TYPES OF MULTIPILERS
Webster‟s dictionary defines multiplication as “a mathematical operation that at its simplest is an
abbreviated process of adding an integer to itself a specified number of times”. A number (multiplicand) is added to
itself a number of times as specified by another number (multiplier) to form a result (product). In elementary
school, students learn to multiply by placing the multiplicand on top of the multiplier. The multiplicand is then
multiplied by each digit of the multiplier beginning with the rightmost, Least Significant Digit (LSD). Intermediate
results (partial-products) are placed one atop the other, offset by one digit to align digits of the same weight. The
final product is determined by summation of all the partial-products. Although most people think of multiplication
only in base 10, this technique applies equally to any base, including binary. Figure 1.1 shows the data flow for the
basic multiplication technique just described. Each black dot represents a single digit.
Hardware Multipliers
Direct hardware implementations of shift and add multipliers can increase performance over software
synthesis, but are still quite slow.
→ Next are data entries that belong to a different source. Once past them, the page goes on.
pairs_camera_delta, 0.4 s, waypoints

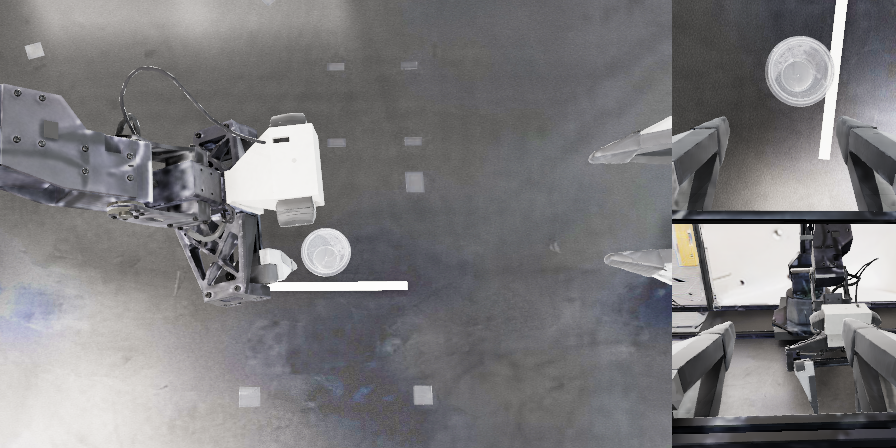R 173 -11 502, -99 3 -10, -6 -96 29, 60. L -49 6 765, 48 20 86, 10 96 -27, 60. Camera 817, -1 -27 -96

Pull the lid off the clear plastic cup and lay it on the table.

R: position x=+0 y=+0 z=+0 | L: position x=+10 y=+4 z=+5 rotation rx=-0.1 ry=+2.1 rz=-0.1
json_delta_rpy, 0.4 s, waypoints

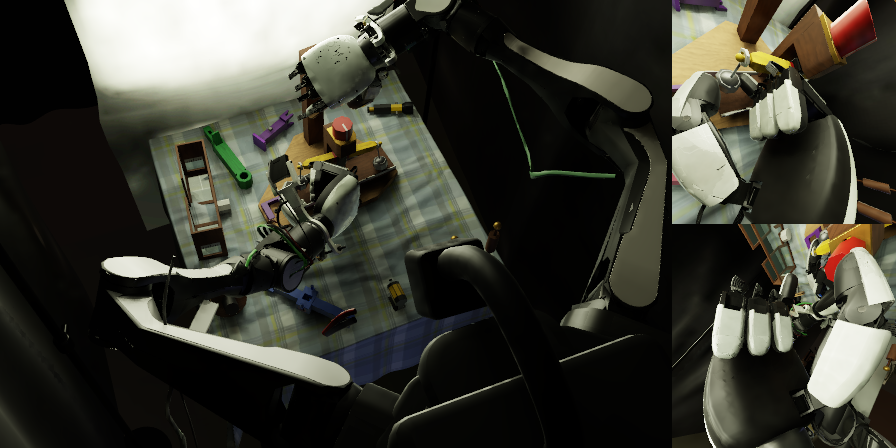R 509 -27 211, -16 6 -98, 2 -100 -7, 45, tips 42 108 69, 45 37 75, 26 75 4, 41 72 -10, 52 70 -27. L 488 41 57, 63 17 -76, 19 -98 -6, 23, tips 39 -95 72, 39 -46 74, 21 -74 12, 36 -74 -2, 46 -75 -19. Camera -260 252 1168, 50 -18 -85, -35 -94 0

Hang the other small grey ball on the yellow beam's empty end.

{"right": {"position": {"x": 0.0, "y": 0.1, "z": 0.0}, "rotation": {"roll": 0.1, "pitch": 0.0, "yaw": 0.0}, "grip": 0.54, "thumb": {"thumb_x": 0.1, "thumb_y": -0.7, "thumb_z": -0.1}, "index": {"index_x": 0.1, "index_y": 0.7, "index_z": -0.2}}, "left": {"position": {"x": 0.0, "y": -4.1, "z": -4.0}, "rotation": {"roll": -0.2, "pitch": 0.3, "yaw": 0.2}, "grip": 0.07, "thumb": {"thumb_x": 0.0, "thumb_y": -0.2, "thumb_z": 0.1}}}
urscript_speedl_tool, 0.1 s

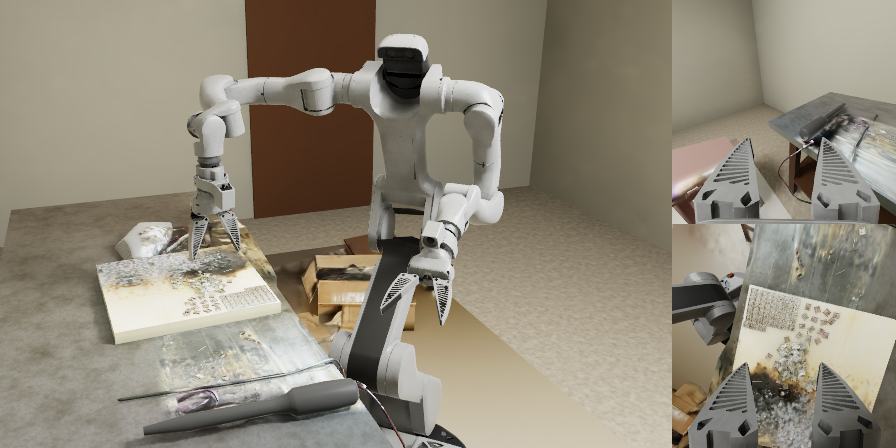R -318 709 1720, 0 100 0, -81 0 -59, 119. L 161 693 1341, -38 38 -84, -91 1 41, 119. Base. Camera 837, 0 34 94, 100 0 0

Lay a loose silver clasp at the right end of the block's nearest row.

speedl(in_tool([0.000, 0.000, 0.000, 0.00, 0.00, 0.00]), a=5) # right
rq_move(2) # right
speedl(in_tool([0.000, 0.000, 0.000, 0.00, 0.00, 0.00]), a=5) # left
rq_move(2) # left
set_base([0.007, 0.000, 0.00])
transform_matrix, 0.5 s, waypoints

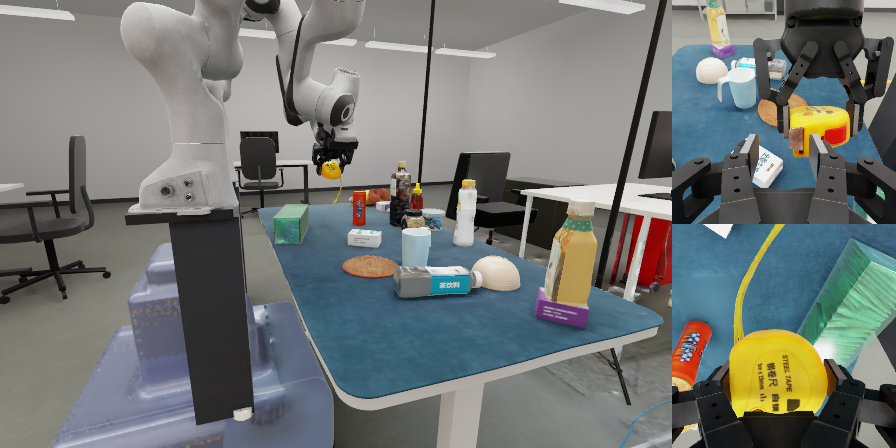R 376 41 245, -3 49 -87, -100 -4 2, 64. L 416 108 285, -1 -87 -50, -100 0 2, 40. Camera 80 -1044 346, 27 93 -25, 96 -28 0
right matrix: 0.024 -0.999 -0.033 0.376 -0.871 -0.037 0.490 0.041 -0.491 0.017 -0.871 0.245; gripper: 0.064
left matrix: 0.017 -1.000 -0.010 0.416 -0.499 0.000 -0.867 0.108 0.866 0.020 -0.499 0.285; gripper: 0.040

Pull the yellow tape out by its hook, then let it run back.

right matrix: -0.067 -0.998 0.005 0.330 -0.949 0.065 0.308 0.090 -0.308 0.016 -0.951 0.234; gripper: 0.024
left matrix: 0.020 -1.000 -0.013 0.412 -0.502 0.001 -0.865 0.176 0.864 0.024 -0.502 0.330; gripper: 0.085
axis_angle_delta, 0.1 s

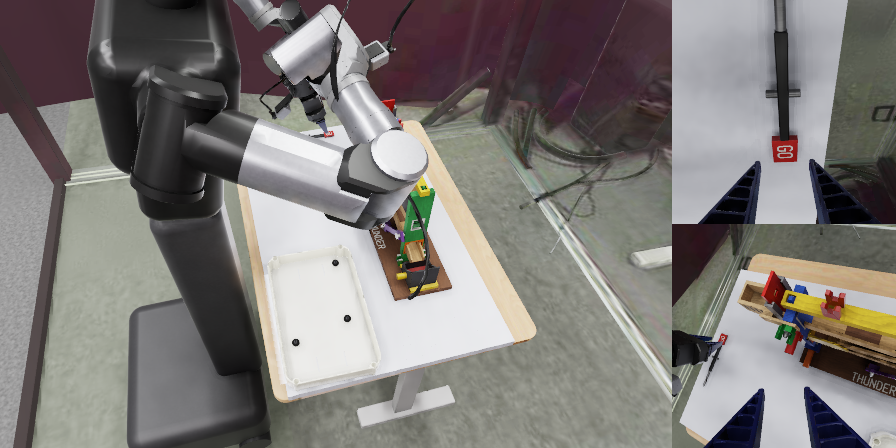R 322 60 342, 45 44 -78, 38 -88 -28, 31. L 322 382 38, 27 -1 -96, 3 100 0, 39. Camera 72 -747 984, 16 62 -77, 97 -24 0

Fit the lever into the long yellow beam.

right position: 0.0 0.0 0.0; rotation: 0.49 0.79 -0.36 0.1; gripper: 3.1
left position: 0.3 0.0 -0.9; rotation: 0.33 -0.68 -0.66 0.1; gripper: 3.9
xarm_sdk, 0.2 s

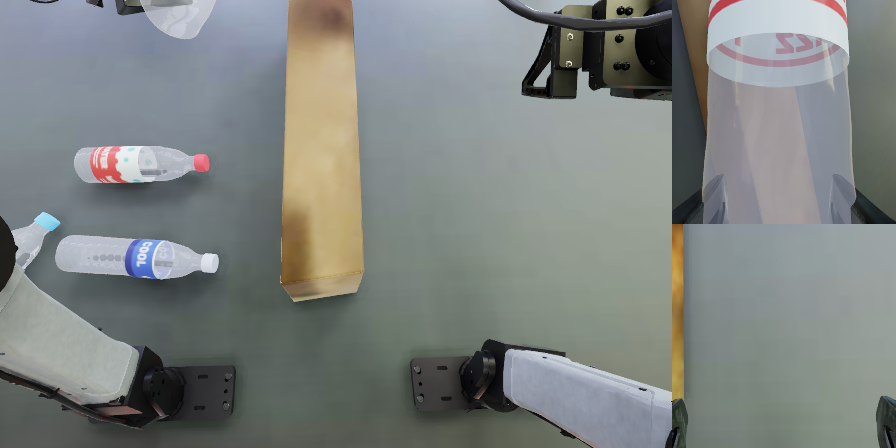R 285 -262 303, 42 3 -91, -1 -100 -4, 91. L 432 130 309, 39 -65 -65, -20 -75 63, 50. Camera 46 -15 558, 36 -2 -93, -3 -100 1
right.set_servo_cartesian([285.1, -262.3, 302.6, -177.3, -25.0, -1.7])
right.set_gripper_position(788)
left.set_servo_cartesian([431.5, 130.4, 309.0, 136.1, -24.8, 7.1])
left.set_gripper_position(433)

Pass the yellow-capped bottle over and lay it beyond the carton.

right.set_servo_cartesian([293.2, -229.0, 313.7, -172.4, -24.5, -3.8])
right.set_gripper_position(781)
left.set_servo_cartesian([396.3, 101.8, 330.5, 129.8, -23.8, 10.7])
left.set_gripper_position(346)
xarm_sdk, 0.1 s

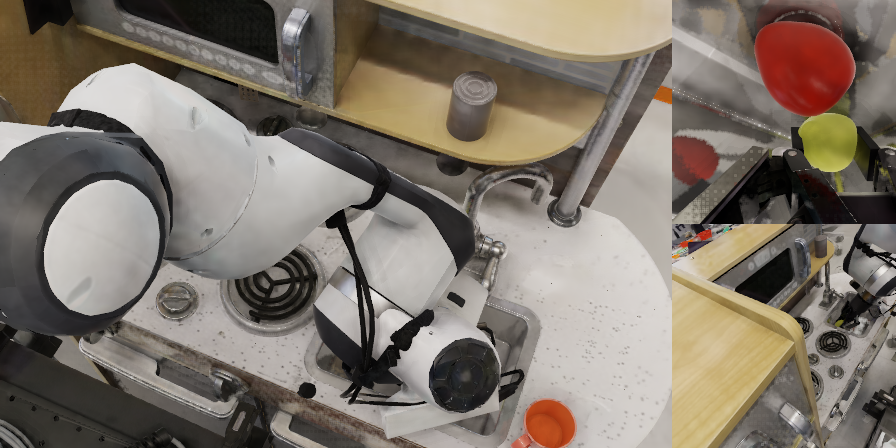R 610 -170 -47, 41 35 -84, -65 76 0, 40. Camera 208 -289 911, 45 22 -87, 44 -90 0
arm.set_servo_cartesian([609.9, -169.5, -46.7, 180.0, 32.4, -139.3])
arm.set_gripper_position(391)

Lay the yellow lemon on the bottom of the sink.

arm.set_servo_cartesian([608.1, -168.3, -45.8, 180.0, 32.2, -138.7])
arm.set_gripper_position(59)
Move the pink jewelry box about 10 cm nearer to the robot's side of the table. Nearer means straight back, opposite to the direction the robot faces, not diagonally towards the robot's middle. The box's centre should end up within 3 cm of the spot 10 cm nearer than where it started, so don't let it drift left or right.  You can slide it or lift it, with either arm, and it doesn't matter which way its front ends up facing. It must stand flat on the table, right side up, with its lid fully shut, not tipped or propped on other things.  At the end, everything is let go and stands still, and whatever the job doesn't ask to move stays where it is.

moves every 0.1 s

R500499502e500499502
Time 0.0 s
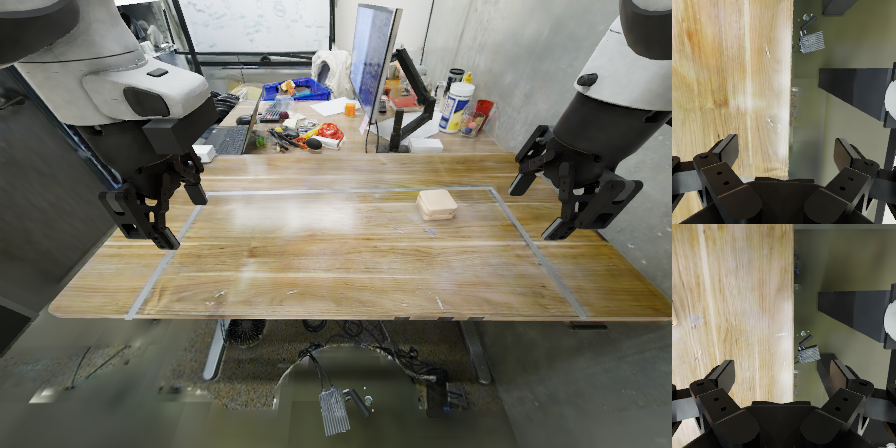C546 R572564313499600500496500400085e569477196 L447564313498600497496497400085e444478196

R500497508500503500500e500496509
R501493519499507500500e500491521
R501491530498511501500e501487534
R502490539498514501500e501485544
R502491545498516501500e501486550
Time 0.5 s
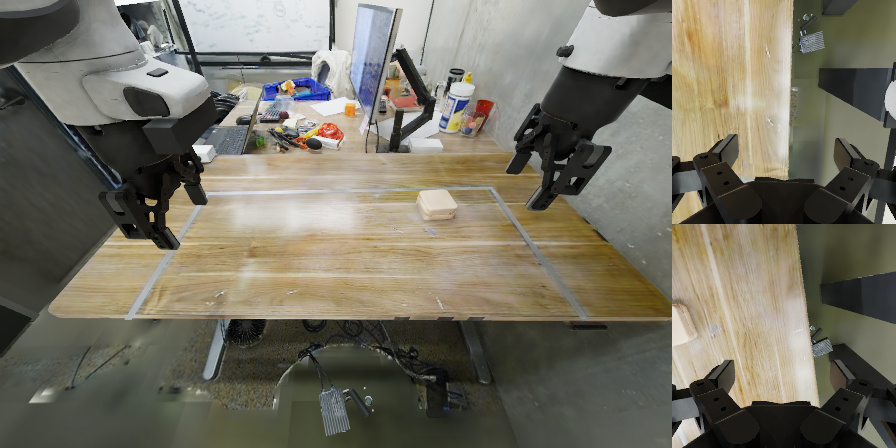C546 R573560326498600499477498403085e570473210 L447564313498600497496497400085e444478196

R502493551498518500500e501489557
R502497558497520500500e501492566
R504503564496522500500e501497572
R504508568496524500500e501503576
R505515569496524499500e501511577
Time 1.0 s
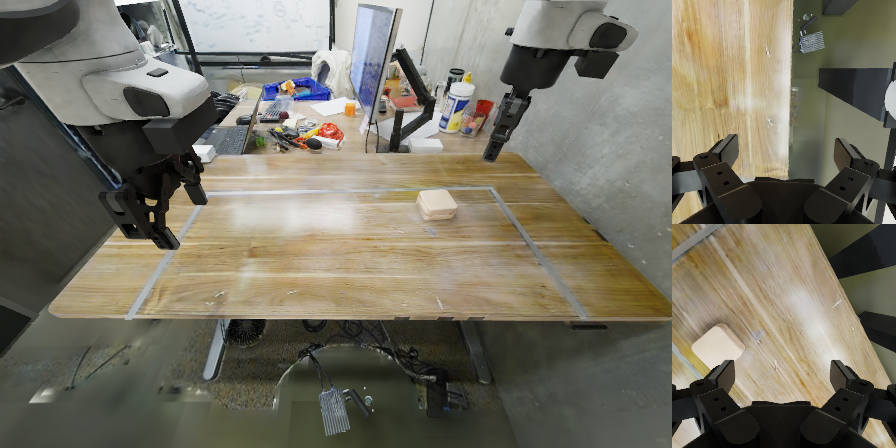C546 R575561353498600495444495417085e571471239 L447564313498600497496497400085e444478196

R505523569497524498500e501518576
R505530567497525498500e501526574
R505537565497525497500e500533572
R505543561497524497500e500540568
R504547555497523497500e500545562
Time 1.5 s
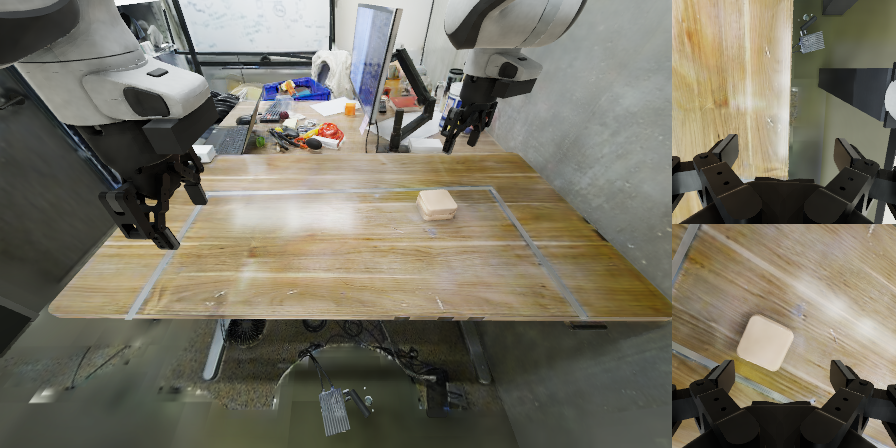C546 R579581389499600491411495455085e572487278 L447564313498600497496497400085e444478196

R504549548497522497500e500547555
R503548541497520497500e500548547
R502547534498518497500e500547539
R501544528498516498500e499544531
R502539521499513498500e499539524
The reason is that as each additional partial-product is summed a carry must be
propagated from the least significant bit (LSB) to the most significant bit (MSB). This carry propagation is time
consuming, and must be repeated for each partial product to be summed.
Array Multipliers :
Conventional linear array multipliers consist of rows of carry-save adders (CSA). A portion of an array
multiplier with the associated routing can be seen in Figure 1.2. In a linear array multiplier, as the data propagates
down through the array, each row of CSA‟s adds one additional partial-product to the partial sum. Since the
intermediate partial sum is kept in a redundant, carry-save form there is no carry propagation. This means that the
delay of an array multiplier is only dependent upon the depth of the array, and is independent of the partial-product
width. Linear array multipliers are also regular, consisting of replicated rows of CSA‟s. Their high performance and
regular structure have perpetuated the use of array multipliers for VLSI math co-processors and special purpose DSP
chips.
A radix-4 modified Booth's algorithm:
Booth's Algorithm is simple but powerful. Speed of VMFU is dependent on the number of partial products
and speed of accumulate partial product. Booth's Algorithm provide us to reduced partial products. We choose
radix-4 algorithm because of below reasons.
Circuit Design Features :
One of the most advanced types of MAC for general-purpose digital signal processing has been proposed
by Elguibaly . It is an architecture in which accumulation has been combined with the carry save adder (CSA) tree
that compresses partial products. In the architecture proposed in, the critical path was reduced by eliminating the
adder for accumulation and decreasing the number of input bits in the final adder. While it has a better performance
because of the reduced critical path compared to the previous VMFU architectures, there is a need to improve the
output rate due to the use of the final adder results for accumulation. The architecture to merge the adder block to
the accumulator register in the VMFU operator was proposed to provide the possibility of using two separate N/2-bit
adders instead of one-bit adder to accumulate the MAC results. Recently, Zicari proposed an architecture that took a
merging technique to fully utilize the 4–2 compressor .It also took this compressor as the basic building blocks for
the multiplication circuit.
CONCLUSION
This work presents a versatile multimedia functional unit is designed with low-power technique called
SPST, 16x16 multiplier-accumulator (MAC), with addition, subtraction, sum of absolute difference, interpolation. A
Radix-2 Modified Booth multiplier circuit is used for MAC architecture. Compared to other circuits, the Booth
multiplier has the highest operational speed and less hardware count. The basic building blocks for the VMFU unit
are identified and each of the blocks is analyzed for its performance. Power and delay is calculated for the blocks.
MAC unit is designed with enable to reduce the total power consumption based on block enable technique. Using
this block, the N-bit MAC unit is constructed and the total power consumption is calculated for the MAC unit.